What role did views play in determining the fate of slavery?

In 1804, Jean-Jacques Dessalines, African-born former slave and military leader of the uprising of slaves in the French colony of Saint Domingue, proclaimed a declaration of independence. He, and those fighting alongside him, rejected Emperor Napoleon’s attempt to reintroduce slavery, and attested that ‘we have dared to be free’. 28 years before this proclamation, in what was then the ‘United Colonies’ of America, Virginian Thomas Jefferson also penned a declaration of independence. Like Dessalines, Jefferson asserted his commitment to freedom in the face of an oppressive power. He argued that he and his countryman had an innate right to ‘life, liberty, and the pursuit of happiness’, which justified their overthrow of the British King George III, a man ‘unfit to be the ruler of a free people’. Interestingly, Jefferson also made the same argument as Dessalines – that slavery was oppositional to inherent freedom, a, ‘a cruel war against human nature itself, violating its most sacred rights of life and liberty’. Thus both Dessalines and Jefferson led a revolution in the name of freedom, and, crucially, recognised that slavery was oppositional to true liberty.

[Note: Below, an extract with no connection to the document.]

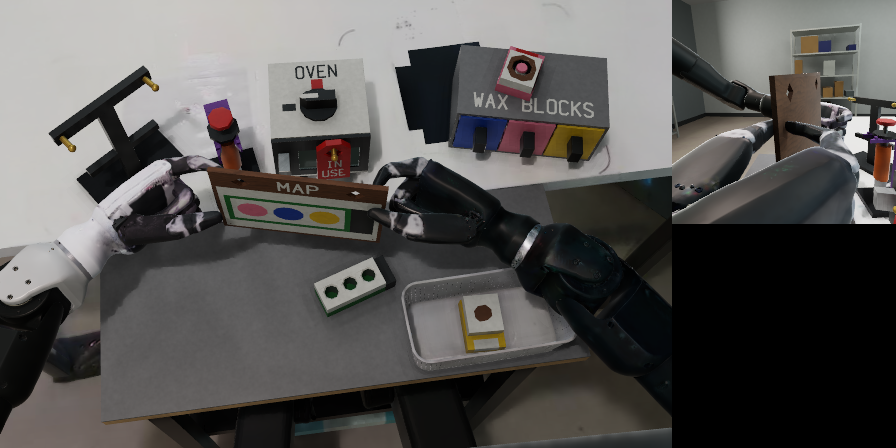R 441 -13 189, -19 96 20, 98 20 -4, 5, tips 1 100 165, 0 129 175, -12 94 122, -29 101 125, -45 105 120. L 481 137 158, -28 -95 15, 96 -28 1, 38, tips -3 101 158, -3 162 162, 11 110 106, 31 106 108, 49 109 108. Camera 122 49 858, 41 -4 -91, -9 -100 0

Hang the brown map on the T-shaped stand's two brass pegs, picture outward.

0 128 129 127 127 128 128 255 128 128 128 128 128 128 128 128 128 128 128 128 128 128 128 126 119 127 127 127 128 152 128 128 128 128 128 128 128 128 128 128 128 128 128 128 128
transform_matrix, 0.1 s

Yet, despite these similarities, there are clear distinctions between the historical trajectory of slavery in the two territories these authors resided in. Saint Domingue followed through with its promises wholesale; slavery was absolutely outlawed in the newly created nation of Haiti by 1805. The United States, on the other hand, had a more torturous and complicated history of putting abolitionist rhetoric into action. Whilst action was taken in Northern states towards abolition, by the early years of the 19th century, the United States, bold proclaimers of liberty, paradoxically defended slavery on a national level. Slavery wouldn’t be outlawed nationally until much later, as per the 13th Constitutional Amendment of 1865.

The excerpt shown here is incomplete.